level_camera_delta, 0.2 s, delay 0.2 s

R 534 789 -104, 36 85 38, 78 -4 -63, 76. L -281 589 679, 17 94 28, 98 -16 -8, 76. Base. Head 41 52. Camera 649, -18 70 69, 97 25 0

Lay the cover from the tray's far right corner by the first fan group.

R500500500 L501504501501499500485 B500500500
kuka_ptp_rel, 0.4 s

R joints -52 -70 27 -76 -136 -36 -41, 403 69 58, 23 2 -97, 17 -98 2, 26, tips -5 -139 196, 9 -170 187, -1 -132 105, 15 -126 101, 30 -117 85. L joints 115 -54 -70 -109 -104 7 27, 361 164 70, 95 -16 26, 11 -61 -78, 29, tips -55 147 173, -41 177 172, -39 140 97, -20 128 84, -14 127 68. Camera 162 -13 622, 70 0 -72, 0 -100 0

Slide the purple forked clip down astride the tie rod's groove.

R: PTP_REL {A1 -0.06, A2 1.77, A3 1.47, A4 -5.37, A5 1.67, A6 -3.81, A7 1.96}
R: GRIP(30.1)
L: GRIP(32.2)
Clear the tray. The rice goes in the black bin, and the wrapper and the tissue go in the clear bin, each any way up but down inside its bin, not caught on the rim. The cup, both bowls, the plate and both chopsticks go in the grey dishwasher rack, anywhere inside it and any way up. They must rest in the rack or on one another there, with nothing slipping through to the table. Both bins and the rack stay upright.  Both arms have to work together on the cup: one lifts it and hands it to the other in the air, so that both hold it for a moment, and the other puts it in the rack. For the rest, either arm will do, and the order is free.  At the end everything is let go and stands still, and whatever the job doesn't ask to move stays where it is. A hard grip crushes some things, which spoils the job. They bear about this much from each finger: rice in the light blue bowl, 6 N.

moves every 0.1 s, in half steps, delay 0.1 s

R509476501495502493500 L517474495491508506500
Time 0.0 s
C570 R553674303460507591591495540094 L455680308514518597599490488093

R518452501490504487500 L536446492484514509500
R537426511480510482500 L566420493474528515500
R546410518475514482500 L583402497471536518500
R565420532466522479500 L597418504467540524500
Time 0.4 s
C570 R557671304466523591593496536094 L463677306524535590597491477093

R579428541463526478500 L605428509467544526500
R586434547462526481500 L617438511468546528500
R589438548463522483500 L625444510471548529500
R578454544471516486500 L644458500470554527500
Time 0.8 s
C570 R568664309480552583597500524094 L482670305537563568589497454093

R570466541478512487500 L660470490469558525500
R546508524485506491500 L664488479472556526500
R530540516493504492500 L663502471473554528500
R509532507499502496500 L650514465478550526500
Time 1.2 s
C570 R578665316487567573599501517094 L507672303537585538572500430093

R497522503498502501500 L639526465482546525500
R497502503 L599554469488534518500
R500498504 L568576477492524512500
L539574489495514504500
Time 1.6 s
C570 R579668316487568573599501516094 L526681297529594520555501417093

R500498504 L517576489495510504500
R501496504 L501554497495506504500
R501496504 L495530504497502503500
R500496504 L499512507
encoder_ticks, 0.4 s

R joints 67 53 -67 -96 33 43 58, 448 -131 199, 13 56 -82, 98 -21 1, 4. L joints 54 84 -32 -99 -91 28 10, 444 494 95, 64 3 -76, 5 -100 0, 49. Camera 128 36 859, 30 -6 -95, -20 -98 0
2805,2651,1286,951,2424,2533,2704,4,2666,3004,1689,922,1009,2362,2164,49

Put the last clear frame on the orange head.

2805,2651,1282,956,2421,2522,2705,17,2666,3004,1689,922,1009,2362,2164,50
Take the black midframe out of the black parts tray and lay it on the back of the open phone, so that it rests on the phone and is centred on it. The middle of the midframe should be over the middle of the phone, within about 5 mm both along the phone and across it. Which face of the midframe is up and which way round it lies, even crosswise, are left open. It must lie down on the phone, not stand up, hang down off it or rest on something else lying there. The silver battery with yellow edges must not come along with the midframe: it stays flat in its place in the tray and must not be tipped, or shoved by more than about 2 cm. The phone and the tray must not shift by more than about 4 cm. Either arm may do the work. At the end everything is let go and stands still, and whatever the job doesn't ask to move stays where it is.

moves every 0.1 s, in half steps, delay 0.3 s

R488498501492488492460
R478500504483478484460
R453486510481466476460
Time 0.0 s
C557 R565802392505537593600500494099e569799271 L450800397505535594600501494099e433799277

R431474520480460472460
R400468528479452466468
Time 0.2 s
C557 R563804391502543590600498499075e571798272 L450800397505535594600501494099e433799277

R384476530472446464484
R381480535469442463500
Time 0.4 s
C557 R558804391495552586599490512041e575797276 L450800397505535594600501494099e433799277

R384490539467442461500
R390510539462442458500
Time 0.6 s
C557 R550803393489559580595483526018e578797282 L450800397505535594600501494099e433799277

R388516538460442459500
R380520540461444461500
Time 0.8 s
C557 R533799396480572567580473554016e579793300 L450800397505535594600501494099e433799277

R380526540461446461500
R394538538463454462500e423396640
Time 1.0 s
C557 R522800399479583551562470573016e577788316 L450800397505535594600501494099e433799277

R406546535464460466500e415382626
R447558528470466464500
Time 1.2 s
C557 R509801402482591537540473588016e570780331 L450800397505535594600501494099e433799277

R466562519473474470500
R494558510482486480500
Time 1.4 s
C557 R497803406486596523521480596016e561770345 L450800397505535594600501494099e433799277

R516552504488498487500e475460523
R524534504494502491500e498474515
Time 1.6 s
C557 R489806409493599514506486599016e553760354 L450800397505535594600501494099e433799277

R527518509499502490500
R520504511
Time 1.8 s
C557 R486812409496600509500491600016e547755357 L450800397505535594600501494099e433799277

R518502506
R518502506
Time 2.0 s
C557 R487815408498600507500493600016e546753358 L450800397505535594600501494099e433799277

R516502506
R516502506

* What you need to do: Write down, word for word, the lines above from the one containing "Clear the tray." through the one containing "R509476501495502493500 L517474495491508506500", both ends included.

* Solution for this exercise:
Clear the tray. The rice goes in the black bin, and the wrapper and the tissue go in the clear bin, each any way up but down inside its bin, not caught on the rim. The cup, both bowls, the plate and both chopsticks go in the grey dishwasher rack, anywhere inside it and any way up. They must rest in the rack or on one another there, with nothing slipping through to the table. Both bins and the rack stay upright.  Both arms have to work together on the cup: one lifts it and hands it to the other in the air, so that both hold it for a moment, and the other puts it in the rack. For the rest, either arm will do, and the order is free.  At the end everything is let go and stands still, and whatever the job doesn't ask to move stays where it is. A hard grip crushes some things, which spoils the job. They bear about this much from each finger: rice in the light blue bowl, 6 N.

moves every 0.1 s, in half steps, delay 0.1 s

R509476501495502493500 L517474495491508506500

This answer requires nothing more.